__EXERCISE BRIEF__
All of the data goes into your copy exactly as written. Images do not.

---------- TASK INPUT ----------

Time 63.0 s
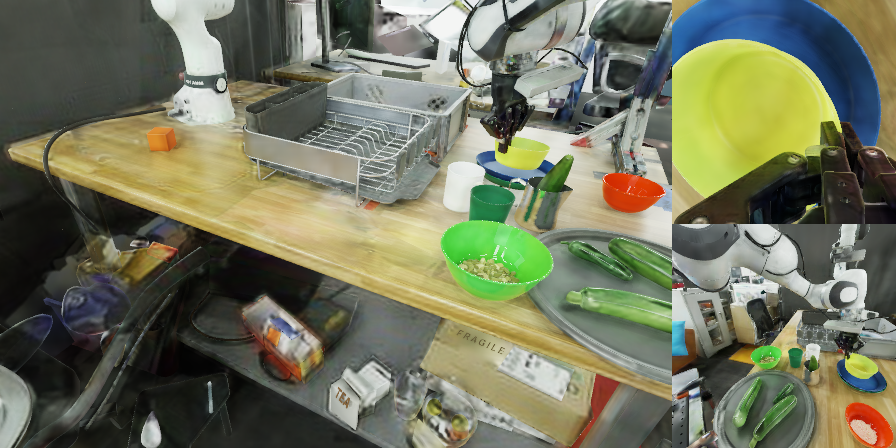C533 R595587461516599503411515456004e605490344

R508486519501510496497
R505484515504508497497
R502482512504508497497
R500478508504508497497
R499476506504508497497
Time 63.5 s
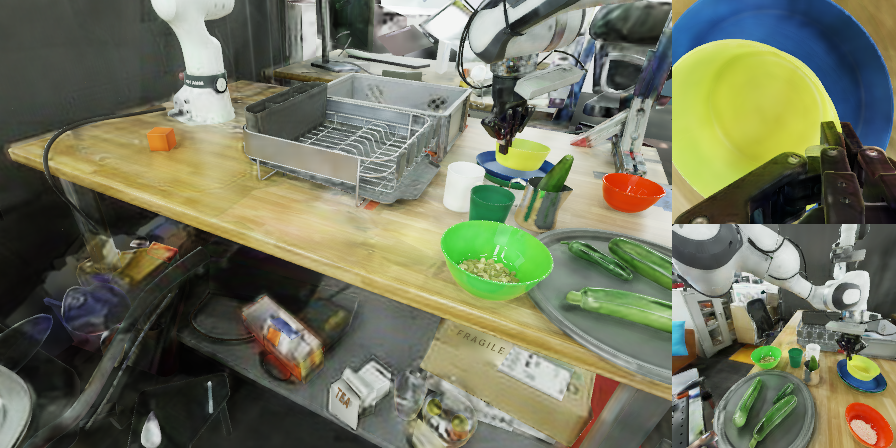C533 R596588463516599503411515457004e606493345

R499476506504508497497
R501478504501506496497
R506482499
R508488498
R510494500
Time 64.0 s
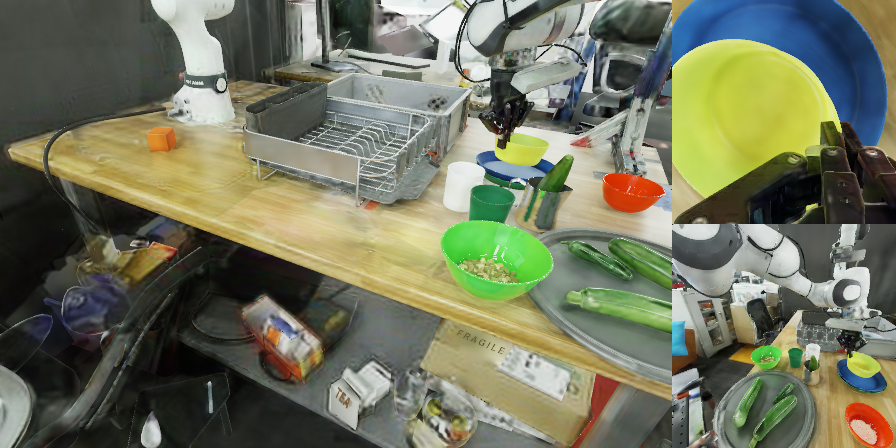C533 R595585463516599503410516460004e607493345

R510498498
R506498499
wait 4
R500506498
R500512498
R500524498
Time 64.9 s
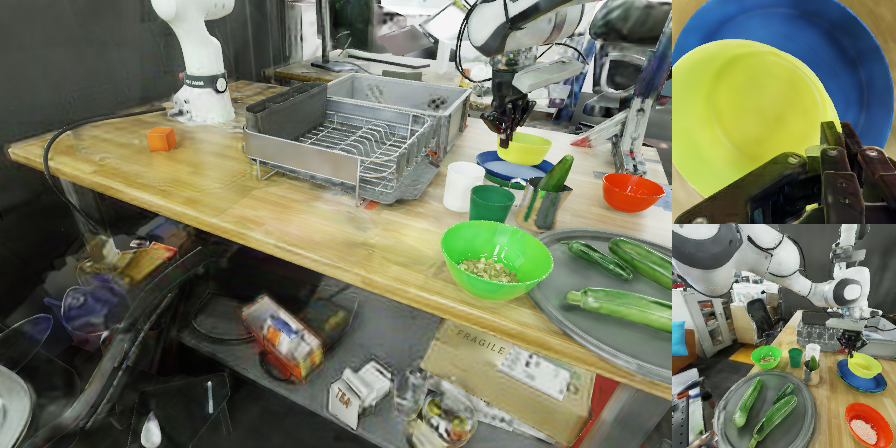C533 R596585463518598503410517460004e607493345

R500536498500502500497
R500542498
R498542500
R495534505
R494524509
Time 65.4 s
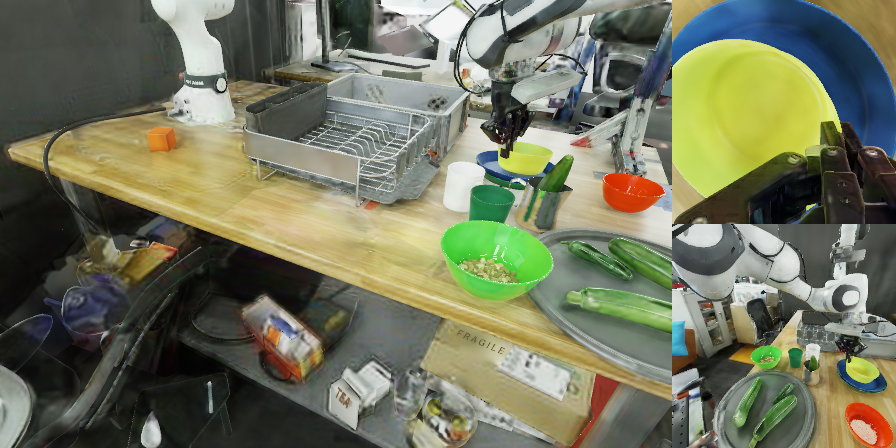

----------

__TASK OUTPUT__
Time 63.0 s
C533 R595587461516599503411515456004e605490344

R508486519501510496497
R505484515504508497497
R502482512504508497497
R500478508504508497497
R499476506504508497497
Time 63.5 s
C533 R596588463516599503411515457004e606493345

R499476506504508497497
R501478504501506496497
R506482499
R508488498
R510494500
Time 64.0 s
C533 R595585463516599503410516460004e607493345

R510498498
R506498499
wait 4
R500506498
R500512498
R500524498
Time 64.9 s
C533 R596585463518598503410517460004e607493345

R500536498500502500497
R500542498
R498542500
R495534505
R494524509
Time 65.4 s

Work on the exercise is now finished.